The first period is characterized by its dominant tone of apology,
or defence of the Christian religion. In fact, most of the
earliest Christian writers wrote apologies, e. g. Minucius Felix,
Tertullian, Arnobius, Lactantius. In face of paganism and the
Roman State they plead the cause of Christianity, and they do it
each according to his character. and each with his own line of
arguments. Minucius Felix represents, in a way, the transition
from the traditional philosopher of the cultured classes to the
popular preaching of Christianity and in this approaches closely
to some of the Greek apologists converts from philosophy to
Christianity, e. g. Justin, seeking at the same time to harmonize
their inherited mental culture with their faith. Even the dialogue
form they use is meant to retain the reader in that philosophic
world with which Plato and Cicero had familiarized him.

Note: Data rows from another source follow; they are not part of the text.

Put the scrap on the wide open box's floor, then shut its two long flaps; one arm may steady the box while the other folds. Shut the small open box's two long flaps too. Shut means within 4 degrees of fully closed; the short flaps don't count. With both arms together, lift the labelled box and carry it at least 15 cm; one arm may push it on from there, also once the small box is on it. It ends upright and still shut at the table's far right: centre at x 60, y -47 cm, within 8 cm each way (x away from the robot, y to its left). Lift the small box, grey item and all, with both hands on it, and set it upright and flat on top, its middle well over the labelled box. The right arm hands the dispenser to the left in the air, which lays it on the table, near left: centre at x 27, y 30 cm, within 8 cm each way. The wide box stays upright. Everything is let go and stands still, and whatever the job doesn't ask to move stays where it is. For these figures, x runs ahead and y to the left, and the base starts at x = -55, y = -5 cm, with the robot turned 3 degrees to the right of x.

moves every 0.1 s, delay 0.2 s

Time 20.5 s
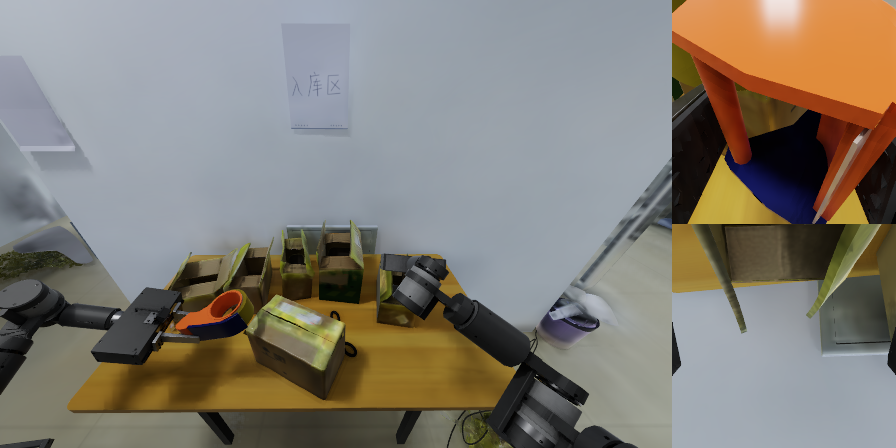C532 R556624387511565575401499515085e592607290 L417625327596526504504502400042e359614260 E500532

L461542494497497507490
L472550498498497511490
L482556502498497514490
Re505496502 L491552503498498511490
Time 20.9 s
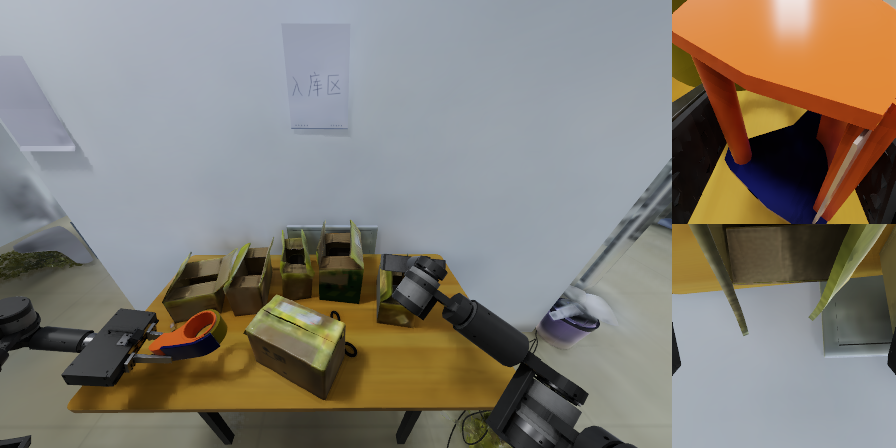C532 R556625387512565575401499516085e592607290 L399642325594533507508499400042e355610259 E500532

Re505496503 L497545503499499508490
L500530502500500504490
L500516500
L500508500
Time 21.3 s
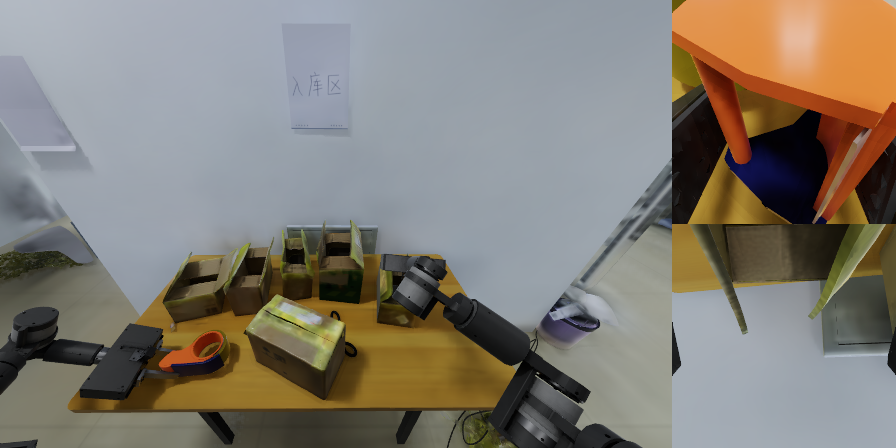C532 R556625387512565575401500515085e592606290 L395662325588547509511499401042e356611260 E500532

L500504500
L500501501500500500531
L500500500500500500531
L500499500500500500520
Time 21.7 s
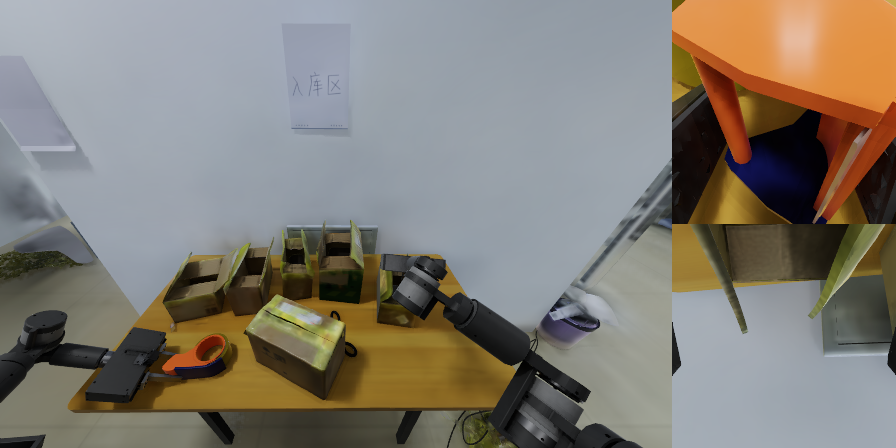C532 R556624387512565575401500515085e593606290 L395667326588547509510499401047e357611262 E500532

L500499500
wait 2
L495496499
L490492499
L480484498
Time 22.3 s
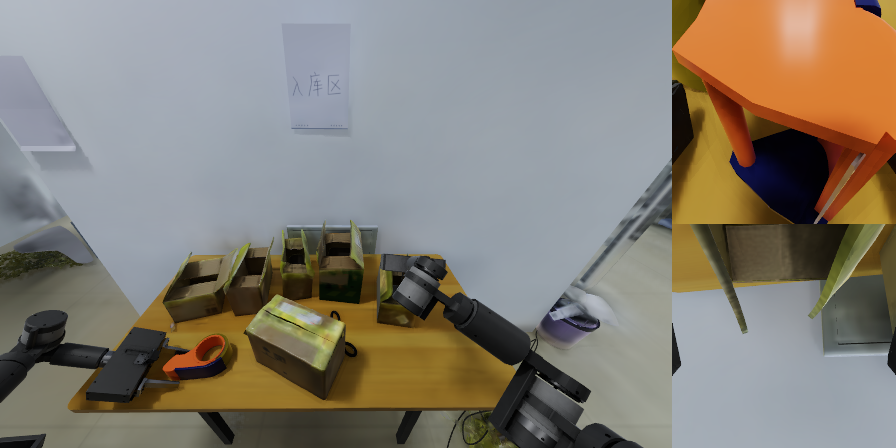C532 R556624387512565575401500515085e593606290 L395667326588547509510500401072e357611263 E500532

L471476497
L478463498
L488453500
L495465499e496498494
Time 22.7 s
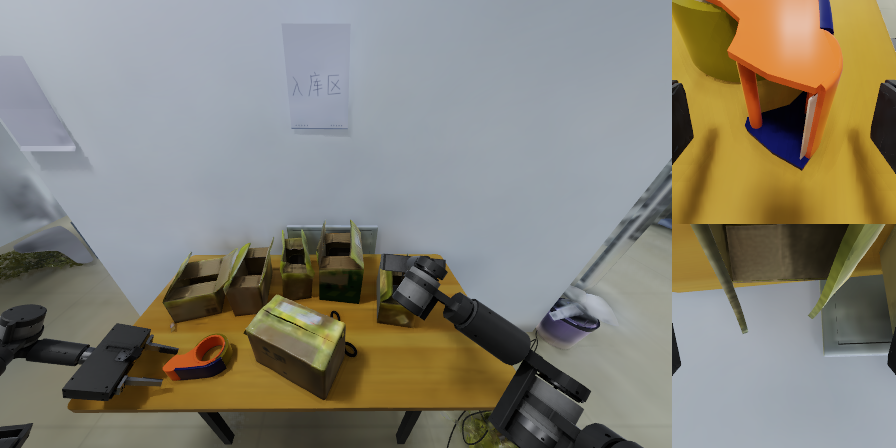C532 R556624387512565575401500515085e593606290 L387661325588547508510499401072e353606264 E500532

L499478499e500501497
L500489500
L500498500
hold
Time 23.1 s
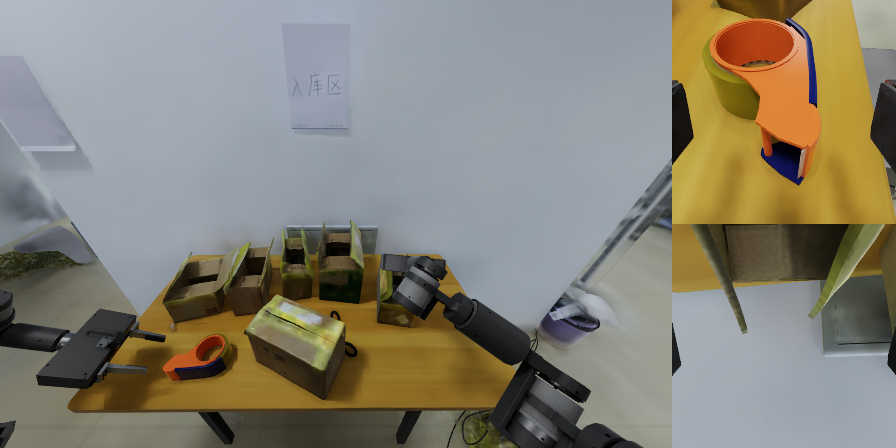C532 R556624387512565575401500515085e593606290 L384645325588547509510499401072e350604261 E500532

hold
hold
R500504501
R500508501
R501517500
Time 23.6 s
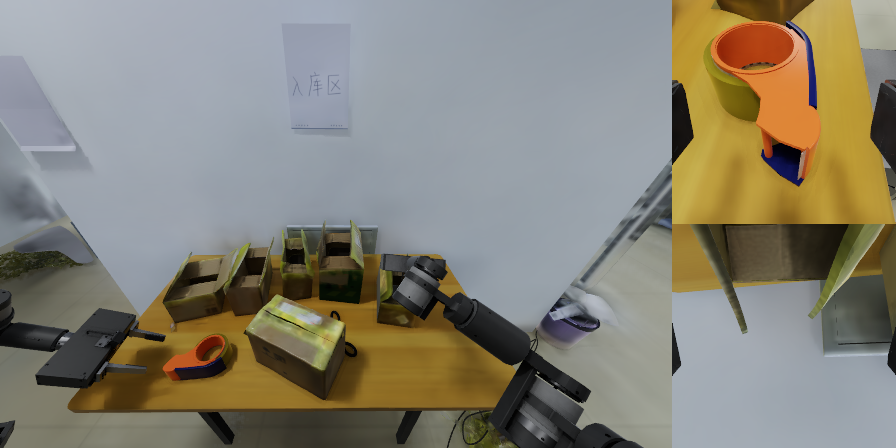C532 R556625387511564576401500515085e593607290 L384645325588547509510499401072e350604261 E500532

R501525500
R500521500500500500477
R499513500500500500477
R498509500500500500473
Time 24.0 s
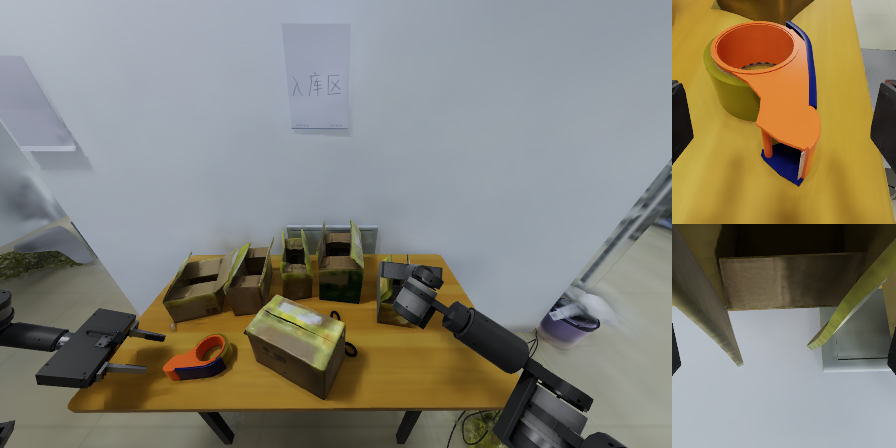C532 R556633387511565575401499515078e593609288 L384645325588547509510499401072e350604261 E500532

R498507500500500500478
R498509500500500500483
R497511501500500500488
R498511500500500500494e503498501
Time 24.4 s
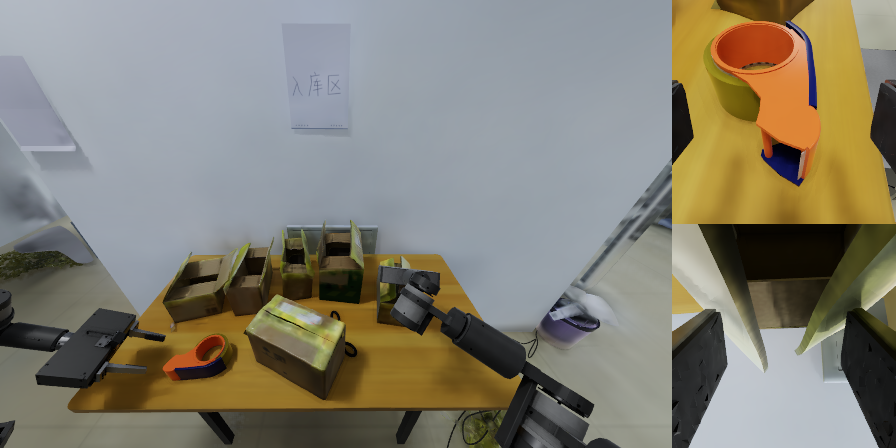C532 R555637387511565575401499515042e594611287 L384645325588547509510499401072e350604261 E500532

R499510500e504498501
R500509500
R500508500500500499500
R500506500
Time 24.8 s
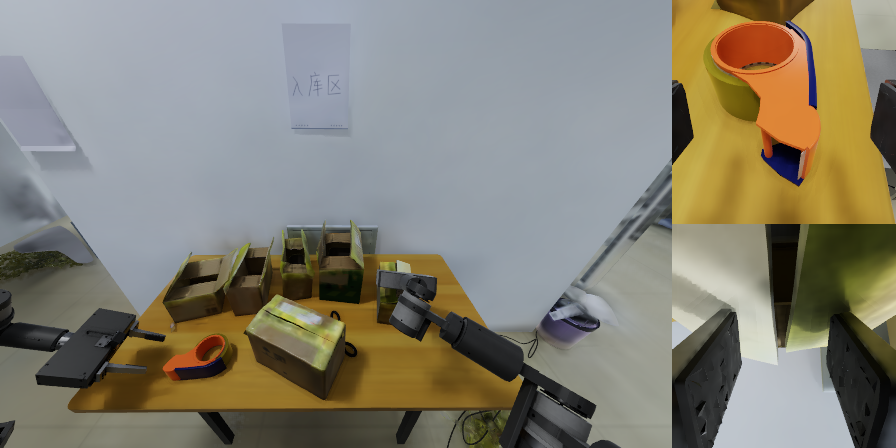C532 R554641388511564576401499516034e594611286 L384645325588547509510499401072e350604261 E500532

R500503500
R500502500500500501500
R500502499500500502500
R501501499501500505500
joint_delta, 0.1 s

Tertullian, perhaps identical with the jurisconsult mentioned in
the "Digest" of Justinian lifts out boldest arguments of a legal
order and examines the juridical bases of the persecution.
Arnobius, rhetorician and philosopher, is first and foremost a
product of the school; he exhibits the resources of amplification
and displays the erudition of a scholiast. Lactantius philosopher,
only more profoundly penetrated by Christianity than were the
earlier apologists. He is also very particular about the
maintenance of social order, good government, and the State. His
writings are well adapted to a society that has recently been
shaken by a long period of anarchy and is in process of
reconstruction. In this way the early Christian Latin literature
presents all the varieties of apology. There are here mentioned
only those apologies which formally present themselves as such, to
them should be added some of St. Cyprian's works -- the treatise
on idols, and "Ad Donatum", the letter to Demetrianus, works which
attack special weaknesses of polytheism, the vices of pagan
society, or discuss the calamities of Rome.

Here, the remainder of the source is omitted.